Writing is kind of the same for me. I’m writing to find out what happens. Having other people read it later and say they enjoyed it is nice, and money is nice, certainly. But this is like bragging rights that you cleaned a route that others fell off and had to rope down. It’s nice to be the King of the Hill for a day, but that’s not why you climbed it. The climb itself is why.
Still, having written, now you have all these words sitting around. Best to put them to work, see if anything comes of it. ~:D This is what comes of having Scots ancestors.

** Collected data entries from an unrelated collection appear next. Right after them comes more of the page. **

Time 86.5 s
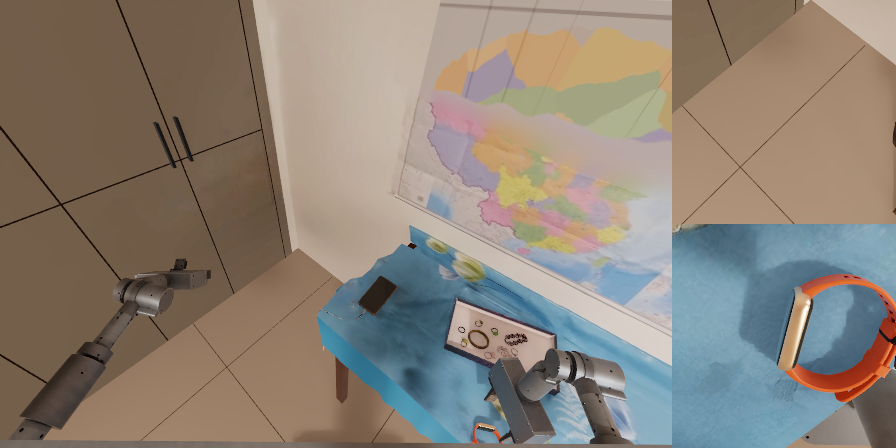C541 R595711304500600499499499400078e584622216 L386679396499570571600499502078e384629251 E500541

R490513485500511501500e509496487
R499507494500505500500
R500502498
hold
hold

My Scots ancestors got what was coming to them. They got kilt.
Groooooaaaannnnn.
Thinking about the dark and quiet When the ex and I ended up in a really small town in Germany, at first it was too quiet for us to sleep. But when you aclimate to that, moving back to a large town hurts your ears. As far as dark, don’t go camping on a full moon night without something to shade your eyes. Dark, my fanny! I couldn’t sleep it was so bright.
you read about people living in the country (before vehicle or street lights) scheduling evening get-togethers for full-moon nights. It does make a huge difference
Why climb that mountain?
Because it’s there, and I’m the one here to climb it. What else am I going to do, sit for the rest of my life staring up at it and not going anywhere? That’s not much of a life.
Unfortunately, the first mountain I climbed, it wasn’t the summit so much as the ascent – the learning that I could do it. And then, I realized there was another mountain beyond it. Given what I’ve learned, now maybe I can do it better the next time?
Then I started sharing the trail map I’d made on the way up, and realized maybe I could make it better for them. And when I realized they were doing it to escape from their lives a while, why, I try to make it the best mountain climb I can for ’em.
But really, it’s because it’s there. And I don’t get to go rest high on that mountain, because there’s yet more work to be done.
Better to climb a mountain than crash into it 🙂
Beware of clouds with crunchy middles (Cumulus Granaticus).
Why do I climb the mountain? Many reasons. Because the stories are there and if I don’t write them, who will? Because I’m tired of having very little to read. Because I enjoy it… Because I’ve done verbal story telling and there is something about the audience enjoying listening as much as you’re enjoying the telling makes the heart swell with joy. So I write so I can share the wonder and the magic of the story. (The story is magic. I am not magic.)
My stories are not so grand. But I miss stories about adventures and kids rising to the occasion and unlikely heroes who are heroic. I miss stories of hope and courage. I miss so many of the ideas that are called trite and worn out. So I write, and maybe there’s someone else out there missing them too. And so I muddle through the publishing as well, because if there IS someone else out there missing those stories, they can’t get at my attempt if I don’t put it out there.
After trying, I realized that I do not want to climb the mountain. I’m content to sit at the base and admire it. I still have story ideas, but I’ve realized that that is the easy part. The plot in the middle? The dialog? The research to write something that isn’t trite? The stories in my head don’t need those. The stories on paper do.
I may give it another try, some day, but it is no longer a goal.
Much to my surprise, I’ve rediscovered my enjoyment of computers. It can be frustrating (how many web pages of “put the Z-wave controller in exclusion mode” can one read before someone finally reveals the mystical secret of how to actually DO IT?!?! Hint: Not enough; I’m this idiot), but I like making things work, even if they are virtual things.
Making a story work is another thing entirely and I’ve found I don’t enjoy it. I very glad that y’all do (or at least suffer through it)!